Os futuros de índices dos Estados Unidos operavam em queda, assim como as bolsas europeias. No mercado asiático, o fechamento foi desigual, com avanço das bolsas chinesas após corte de juros para empréstimos de médio prazo pelo Banco Popular da China.

As ações de mineração e energia lideraram as quedas na Europa, após dados fracos da economia chinesa em maio e diante da expectativa pela decisão sobre juros do Banco Central Europeu (BCE). No âmbito corporativos, as ações da H&M subiam após a receita do segundo trimestre superar previsões. A ação da SoftwareOne Holding AG subiu 21% em meio à oferta da Bain Capital de cerca de US$3,2 bilhões para fechar o capital da provedora suíça de serviços de TI.

No mercado de dívida, o prêmio do título norte-americano para 10 anos subia para 3,813% às 6h19 (horário de Brasília). O dólar se apreciava pouco e o euro também, enquanto a libra se mantinha praticamente estável ante outras divisas.

Os contratos de petróleo WTI subiam, em direção contrária do ouro e do bitcoin, que perdiam valor.

→ O que move os mercados hoje

🏦 Outras decisões. Depois do Fed, o banco central de Hong Kong também manteve inalterada a taxa de juros do país (5,5%), enquanto o Banco Popular da China fez mais um movimento para estimular a economia.
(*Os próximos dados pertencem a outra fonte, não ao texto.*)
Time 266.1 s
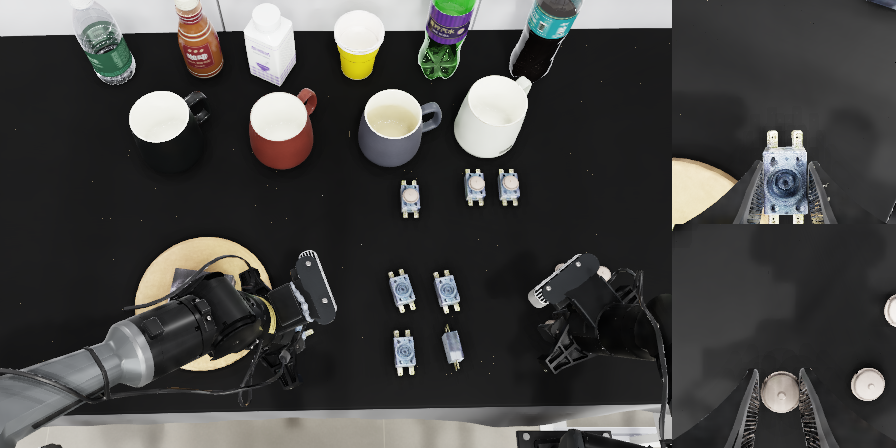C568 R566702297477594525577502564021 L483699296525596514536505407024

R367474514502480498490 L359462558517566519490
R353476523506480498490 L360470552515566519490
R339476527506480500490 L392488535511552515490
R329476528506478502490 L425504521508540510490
Reduziu os juros dos empréstimos de um ano e irrigou o mercado com mais empréstimos de médio prazo. Hoje, o Banco Central Europeu (BCE) toma sua decisão e espera-se uma alta da taxa de 0,25 ponto percentual, bem como algum sinal sobre o caminho que ainda resta a percorrer contra a inflação persistente na região.
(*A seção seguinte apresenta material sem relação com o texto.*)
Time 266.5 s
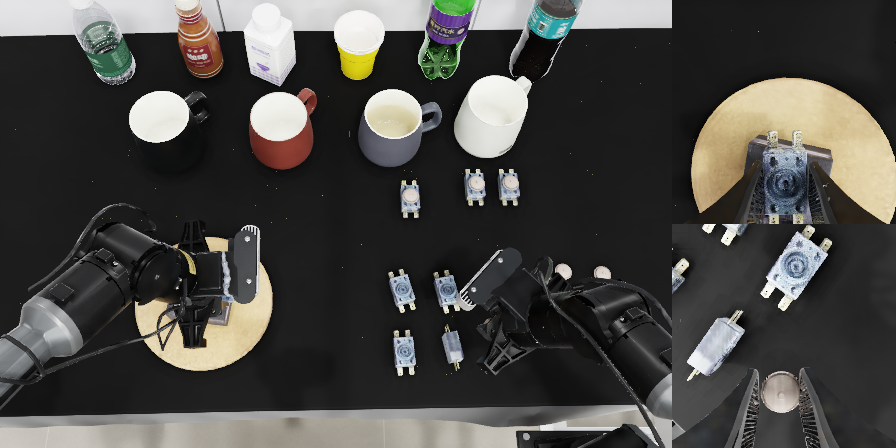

🇨🇳 Ritmo fraco. Ainda na China, o mercado espera que outras medidas sejam anunciadas após novos dados confirmarem a desaceleração econômica. As vendas no varejo se desaceleraram (+12,7%) mais do que o esperado em maio e a produção industrial também foi menor (+3,5%) no período. O país reportou ainda um enfraquecimento do investimento imobiliário no ano até maio (-7,2%) e uma taxa de desemprego recorde entre os jovens (20,8%).
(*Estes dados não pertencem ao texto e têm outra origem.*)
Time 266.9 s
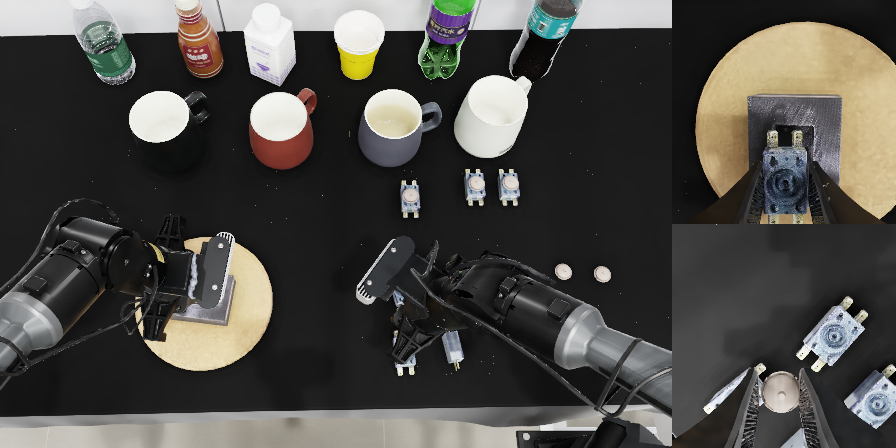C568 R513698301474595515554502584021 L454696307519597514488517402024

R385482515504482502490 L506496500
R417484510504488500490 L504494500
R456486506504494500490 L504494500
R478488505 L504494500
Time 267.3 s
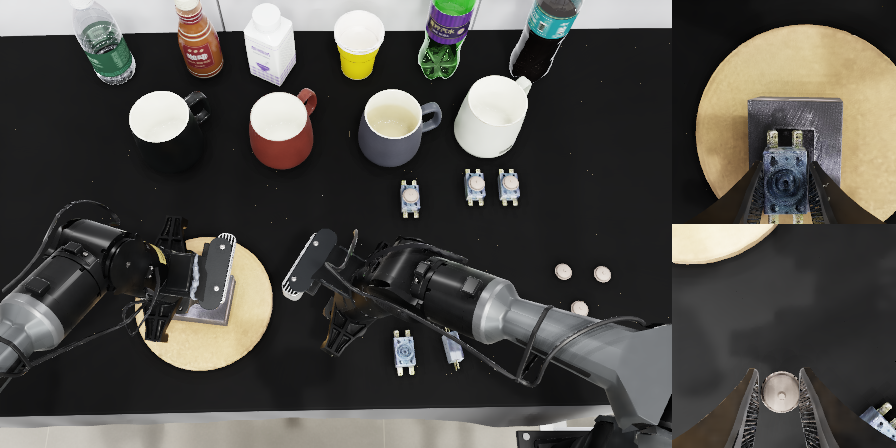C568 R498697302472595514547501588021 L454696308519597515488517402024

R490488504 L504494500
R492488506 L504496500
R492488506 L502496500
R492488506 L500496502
🐦 Direitos autorais. A NMPA, associação dos EUA que protege compositores, processou o Twitter e busca uma indenização de US$250 milhões por suposta violação de direitos autorais devido ao uso de cerca de 1.700 músicas em sua plataforma sem permissão. YouTube, Facebook, Snap e TikTok têm acordos e, coletivamente, pagam bilhões de dólares por ano à indústria da música.

🦾 Investimento tecnológico. A Siemens investirá US$2,2 bilhões para expandir a produção de alta tecnologia neste ano, incluindo uma nova fábrica de dispositivos de automação industrial em Cingapura e uma expansão na área de pesquisa e desenvolvimento em sua fábrica digital chinesa em Chengdu. Planos para a Europa e EUA também serão anunciados em breve.

🆙 Foco no sudeste asiático. O CEO da rede social TikTok (ByteDance), Shou Zi Chew, disse que serão investidos bilhões de dólares no Sudeste Asiático nos próximos três a cinco anos, para fortalecer a presença do aplicativo na região. A investida do TikTok tem foco no comércio eletrônico, que está criando um desafio crescente para as concorrentes Amazon e Shopee.

🟢 As bolsas ontem (14/06): Dow Jones Industrials (-0,68%), S&P 500 (+0,08%), Nasdaq Composite (+0,39%), Stoxx 600 (+0,36%), Ibovespa (+1,99%)

A volatilidade marcou as negociações nas bolsas dos EUA, onde o destaque foi a decisão do Fed de pausar o ciclo de aperto monetário. Por aqui, ganhos das principais ações alavancaram a alta, especialmente no fim do dia, após a S&P alterar para positiva a perspectiva para a nota de crédito do Brasil.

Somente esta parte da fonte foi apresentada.